The Prairie Farm
The first EcoSun Prairie Farm, located near Brookings, South Dakota, is intended as a working model of agricultural and ecological sustainability. The 640-acre corn and soybean farm has been leased for five years, beginning in 2008. The centerpiece of the Farm will be the restored tall grass prairie on crop land and rehabilitated remnant swards of CRP and pasture. Also important will be the restoration of the hydrology and wetland grasses in 35 temporary and seasonal wetland basins drained by previous operators. These restored grasslands and wet meadows will form the economic base of the Farm.
The clientele served by this project will be diverse, including current farmers wanting to escape the high costs of tillage machinery, heavy pesticide use, and confining farm price support programs typical of contemporary row-crop agriculture; a growing class of non-traditional farmers, often from a city background, but who desire to live in rural areas, to farm in an ecologically-healthy way, and to produce unsubsidized products such as grass-fed meat which are more and more in demand by the public; and absentee landowners who bought land for outdoor recreation but desire income to make their land payments and pay property taxes. The Prairie Farm will be a model for these and other groups of producers and consumers of an alternative way of making a living from prairie land.
Many questions will be answered through research and monitoring on the Farm, including but not limited to, the rates of carbon sequestration in restored grasslands and wetlands; amount of improvement in surface and ground water quality; production potential of restored grassland for biofuel feedstock; how to balance wildlife and economic benefits; and economical ways to establish and manage restored tall grass prairie.

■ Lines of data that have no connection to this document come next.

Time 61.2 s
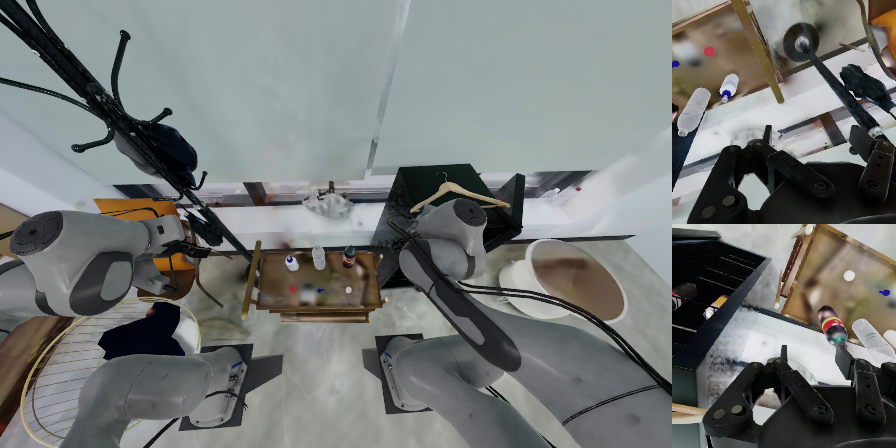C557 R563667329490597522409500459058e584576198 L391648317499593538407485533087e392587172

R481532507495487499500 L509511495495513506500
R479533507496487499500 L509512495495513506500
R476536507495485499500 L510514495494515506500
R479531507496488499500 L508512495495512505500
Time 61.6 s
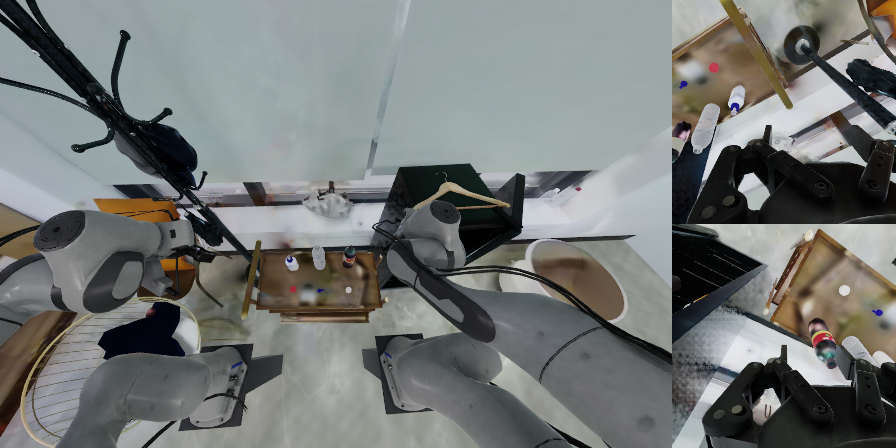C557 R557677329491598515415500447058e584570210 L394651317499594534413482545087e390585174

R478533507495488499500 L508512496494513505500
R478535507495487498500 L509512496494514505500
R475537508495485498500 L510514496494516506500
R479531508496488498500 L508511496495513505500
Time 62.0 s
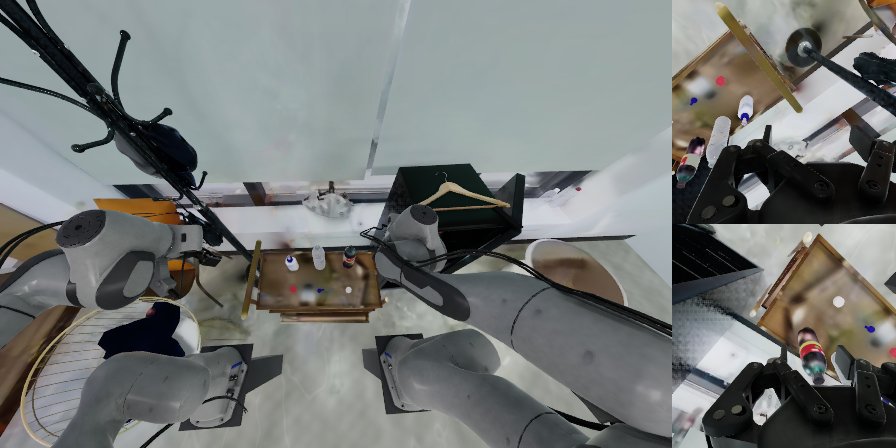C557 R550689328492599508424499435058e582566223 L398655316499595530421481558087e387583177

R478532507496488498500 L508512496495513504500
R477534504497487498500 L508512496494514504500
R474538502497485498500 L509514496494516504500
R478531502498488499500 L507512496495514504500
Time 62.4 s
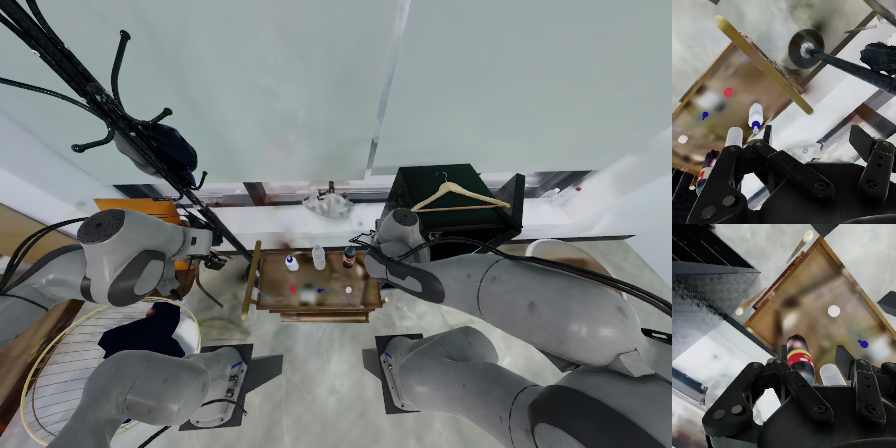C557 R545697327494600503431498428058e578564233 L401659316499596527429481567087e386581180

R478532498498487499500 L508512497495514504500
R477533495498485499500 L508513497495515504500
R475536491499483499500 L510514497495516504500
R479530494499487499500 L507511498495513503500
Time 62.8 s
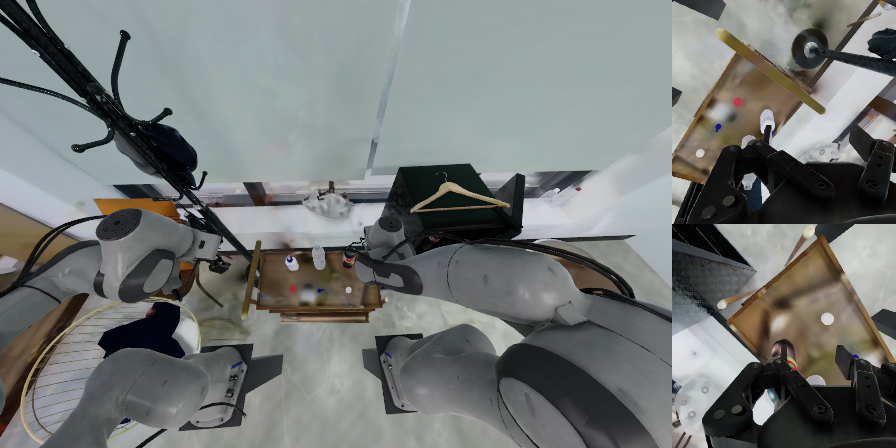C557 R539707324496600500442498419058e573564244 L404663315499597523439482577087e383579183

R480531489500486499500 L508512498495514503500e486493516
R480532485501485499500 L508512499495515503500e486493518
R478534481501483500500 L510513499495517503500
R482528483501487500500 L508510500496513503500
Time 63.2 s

We expect this project to go a long way towards the goal of designing highly productive, efficient, and ecologically-healthy farms that capture and make available for human use far more energy than they use. Through this project, EcoSun Prairie Farms will gain the knowledge and experience to develop a set of principles and methods to guide the establishment and management of the first generation of grass-based energy farms in the northern Great Plains and Midwest.
Spring-Summer-Fall 2010
2010 was the busiest and most productive year yet on the Prairie Farm. Here are the highlights:
120 more acres of cropland were planted to native grassland.
35 acres of CRP were renovated.
Our first crop of big bluestem hay was baled and sold.

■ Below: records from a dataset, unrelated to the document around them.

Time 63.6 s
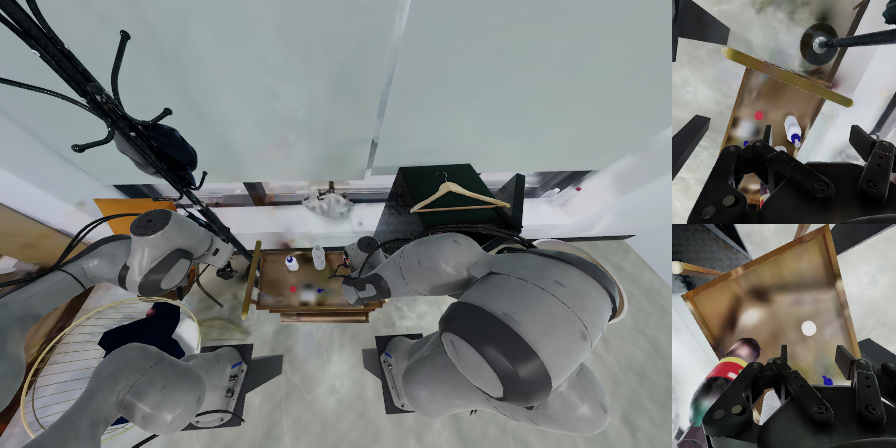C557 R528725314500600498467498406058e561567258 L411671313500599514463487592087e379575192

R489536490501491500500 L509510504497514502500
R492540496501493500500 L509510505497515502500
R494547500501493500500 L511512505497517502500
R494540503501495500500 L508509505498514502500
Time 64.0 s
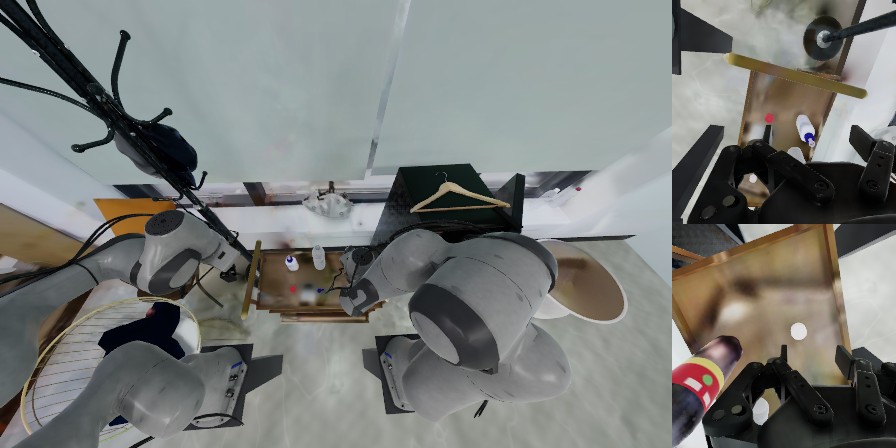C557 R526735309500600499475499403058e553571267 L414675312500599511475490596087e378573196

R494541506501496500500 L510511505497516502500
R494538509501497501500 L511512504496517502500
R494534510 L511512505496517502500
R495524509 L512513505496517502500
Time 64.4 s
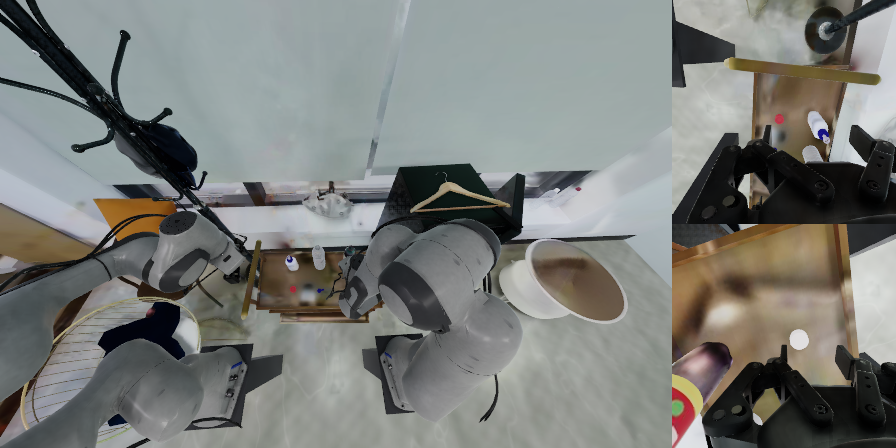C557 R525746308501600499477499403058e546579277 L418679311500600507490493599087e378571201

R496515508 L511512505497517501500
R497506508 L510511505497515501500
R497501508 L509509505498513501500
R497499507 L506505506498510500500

Our first crop of switchgrass seed was combine harvested and sold.
Seeds of two wetland plant species produced on the Prairie Farm were released for sale to the public through Millborn Seed Co.
Seed from a virgin prairie with 220 species of plants was combine harvested in the fall and snow seeded on a 50 acre retired soybean field at the Prairie Farm.
A new exterior fence around the Prairie Farm was started to prepare for the arrival of 75 yearling heifers in 2011 from the Mortenson Ranch in western SD.
100 people attended the first summer tour of the Prairie Farm open to the public on August 15.
Filming of a documentary video on the Prairie Farm was completed.
Listen to Chorus frogs and other wildlife on the Prairie Farm
Spring-Summer 2009
Wetlands
Seeds of four species of sedges and whitetop (Scolochloa) were mass collected from natural, private wetlands in eastern South Dakota in summer 2009 to establish populations in restored wetlands at the Prairie Farm and to sell on the open market. Greenhouse grown plugs of another wetland grass, prairie cordgrass, planted in several Prairie Farm wetlands in 2008 spread out rapidly in 2009. They flowered profusely reaching heights of approximately 10 feet. The cordgrass in these wetlands has developed into prime wildlife habitat with excellent potential as a feedstock crop for biofuel. Cordgrass seed was collected from these wetlands in fall 2009 and used to produce more plugs for transplanting in wetlands in 2010. Cup plant (Silphium) also was plugged in shallow wetland basins to examine its potential as a companion plant with cordgrass as a biofuel feedstock.
Grasslands
Switchgrass and bluestem plantings drilled in 2008 developed into tall, dense stands of vegetation in 2009. Another retired soybean field of 35 acres was planted in 2009 to a warm-season grass and forb mix dominated by big bluestem. As of 2009, approximately 140 of the original 400 acres of cropland had been converted to grassland. The remaining cropland acres will be converted over in 2010 and 2011.
CRP
In 2009, warm season grasses were drilled into a CRP field undergoing renovation. The field (see map on homepage) was treated with herbicide, burned, and disked in 2008. The result was a high quality grassland dominated by Sunnyview big bluestem with high potential as productive, warm-season pasture or biomass feedstock.
Tours
In 2009, tours were conducted for individuals and groups that have provided funding, in-kind contributions, or other forms of support for the Prairie Farm. These include: Millborn Seeds, Inc., Brookings; Sun Grant Research Center (SDSU); Nathan Peterson (Hildebrand Strategies, Sioux Falls); legislative offices of U. S. Representative Stephanie Herseth-Sandlin and U. S. Senator Tim Johnson, and a public tour jointly sponsored by the University of Minnesota Rural Advantage (MN), and SDSU. Tours for the general public are planned for summer 2010.